The commerce secretary dismissed European Union threats of retaliatory tariffs on flagship American products, including Harley Davidson motorcycles, bourbon and Levi’s jeans, which he said amounted to about $3 billion. He called them “pretty trivial” and a “rounding error.”

Other countries would be hurt more by a trade conflict with the U.S. because they enjoy trade surpluses and have much more at risk, Ross said on NBC’s “Meet the Press.”

He dismissed the concern that there would be a net loss of jobs in metal-consuming industries because they employ several times more workers than the steel and aluminum industries, saying any costs increases would be negligible.

“We’re talking about a fraction of a penny on a can of beer.

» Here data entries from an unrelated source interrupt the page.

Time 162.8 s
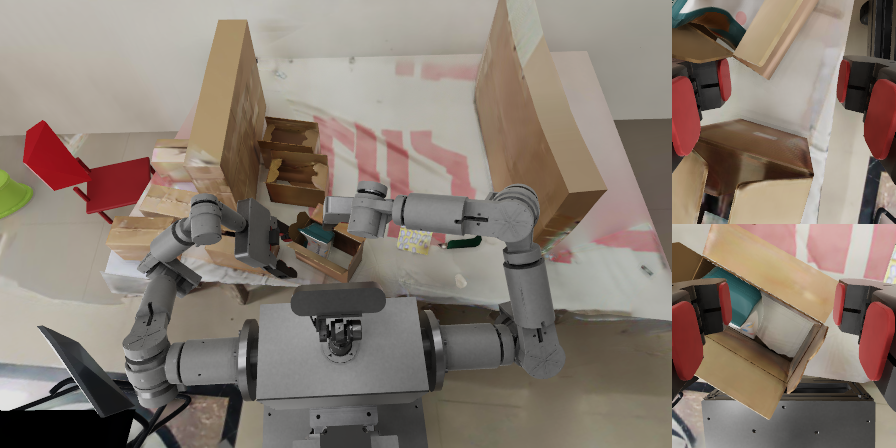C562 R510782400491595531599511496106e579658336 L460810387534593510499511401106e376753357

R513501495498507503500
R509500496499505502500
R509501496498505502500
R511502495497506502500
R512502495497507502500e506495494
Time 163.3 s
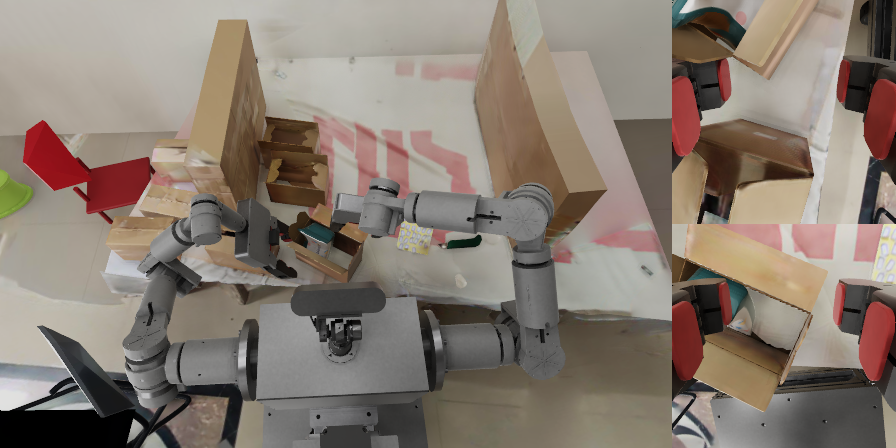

Retaliation isn’t going to change the price of a can of beer. It isn’t going to change the price of a car,” he said.

On Saturday, Trump threatened European automakers with a tax on imports if the European Union retaliates.

A number of Trump’s fellow Republicans, including congressional leaders, urged him to hold back on the tariffs.

Josh Bolten, CEO of the influential Business Roundtable and former chief of staff to President George W. Bush, described the tariffs as “a huge mistake” on the “Fox News Sunday” program.

“This will cause huge damage across broad sectors of the economy,” he said.

Bolten said Trump’s proposed tariffs would not affect China, which accounts for only 2 percent of U.S. steel imports.

“You are letting China off the hook. China wins when we are fighting with Europe,” Republican Senator Lindsey Graham said on Fox.

Eric Kulisch contributed to this report.